Not sure this is the right section - but I'm having issues with my QNAP 451 nas, and believe it's a board failure.

It started beeping and alerting on fan failure, even though fan appeared to be working fine. Shut it down and proceeded to change the fan for a known good noctua pwm fan. Started back up and same issue - although now front lights were in a weird state - status light off, usb light on and all hdd lights red.

Seemed to take a long time to load up and when it did it reported a volume had failed as two drives were missing. Appears wasn't picking up drives in bay 3 and 4.

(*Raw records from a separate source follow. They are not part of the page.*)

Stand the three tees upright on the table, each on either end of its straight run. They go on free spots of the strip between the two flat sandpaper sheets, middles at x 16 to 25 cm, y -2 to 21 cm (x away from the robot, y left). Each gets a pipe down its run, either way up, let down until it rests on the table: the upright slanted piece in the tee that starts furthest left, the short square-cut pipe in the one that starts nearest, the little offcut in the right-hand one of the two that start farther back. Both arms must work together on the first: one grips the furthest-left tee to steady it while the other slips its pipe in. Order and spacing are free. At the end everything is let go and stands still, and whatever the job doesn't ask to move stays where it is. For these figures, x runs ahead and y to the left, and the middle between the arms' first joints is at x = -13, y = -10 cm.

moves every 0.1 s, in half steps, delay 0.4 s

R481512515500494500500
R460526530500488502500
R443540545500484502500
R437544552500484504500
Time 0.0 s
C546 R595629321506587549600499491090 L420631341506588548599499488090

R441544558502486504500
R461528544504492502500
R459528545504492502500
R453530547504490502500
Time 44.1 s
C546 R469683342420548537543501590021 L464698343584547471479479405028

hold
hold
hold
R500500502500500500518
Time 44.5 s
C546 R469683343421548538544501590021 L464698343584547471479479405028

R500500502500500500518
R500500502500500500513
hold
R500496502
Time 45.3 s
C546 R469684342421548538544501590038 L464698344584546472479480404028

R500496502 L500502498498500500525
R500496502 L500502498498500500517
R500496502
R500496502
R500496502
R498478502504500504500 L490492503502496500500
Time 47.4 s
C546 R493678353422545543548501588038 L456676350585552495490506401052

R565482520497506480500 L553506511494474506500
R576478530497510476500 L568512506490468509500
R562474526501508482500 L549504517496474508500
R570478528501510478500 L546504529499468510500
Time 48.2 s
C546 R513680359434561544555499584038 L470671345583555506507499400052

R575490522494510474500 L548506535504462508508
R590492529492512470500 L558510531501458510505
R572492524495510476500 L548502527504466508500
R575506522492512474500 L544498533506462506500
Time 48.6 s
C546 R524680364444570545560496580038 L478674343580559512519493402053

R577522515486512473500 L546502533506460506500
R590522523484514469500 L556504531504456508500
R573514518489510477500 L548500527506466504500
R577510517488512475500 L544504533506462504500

Put a different disk in and did a factory reset - went through the setup procedure and came up, but lights the same. When checking in the control panel is showed fan rpm at some ridiculously high figure (with a cross by it) and system temp at 0c (which is apparently ok/green tick). :(

Tried a firmware reflash - same result. Even tried an earlier version just in case it was a firmware issue.

Drives tested out fine on PC. Put original fan back in.

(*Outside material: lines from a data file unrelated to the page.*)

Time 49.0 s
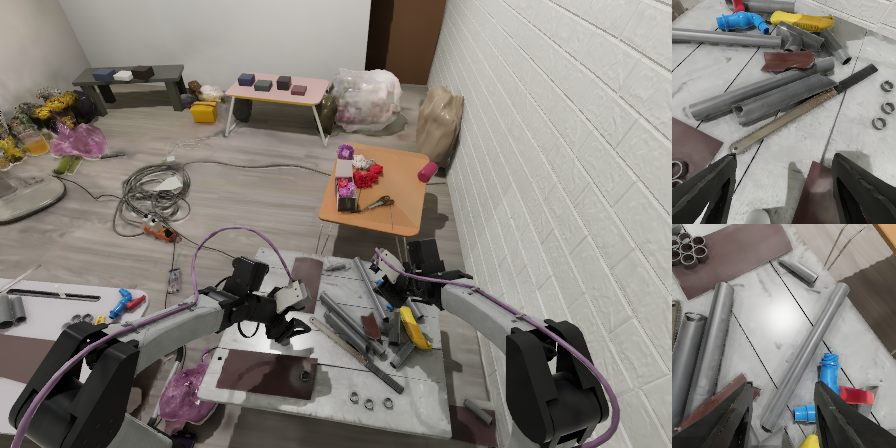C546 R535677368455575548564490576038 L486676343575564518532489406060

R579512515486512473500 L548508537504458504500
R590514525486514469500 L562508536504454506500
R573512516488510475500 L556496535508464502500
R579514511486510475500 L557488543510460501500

Hooked it up to my monitor and went into bios. Got current health readings :-

CPU Temp - +255c
V_Core - +2.04v
V_3.3 - +6.800v
VCC3V - +4.080v
VSB3V - +4.080v
VBAT - +4.080v
V_5 - +10.200v
V_12 - +24.480v

They did flicker to lower values occasionally. I believe this is just bad readings since if it was producing double the voltage on 5 and 12v it would have fried everything, and cpu was only warm to the touch when checked. Not that I could do anyway since power brick just supplies 12v to the nas and the rest is done internally.

So basically - it's kinda working in that it powers up and loads the system, but gives warnings on fan, lights on on front and bays 3 and 4 don't work. No longer in warranty and no easy parts to fix so basically it's had it I think. :(

I bought a nas as a neat all in one compact solution but it's been a bit of a pain to be honest, at least with this one. Wonder if Synology are any better?

Sorry for the ranty nature of this post - spent the weekend making sure data was secure (backing up my backups :) ) and have just ordered parts to make a freenas box. Hopefully that will last a bit longer.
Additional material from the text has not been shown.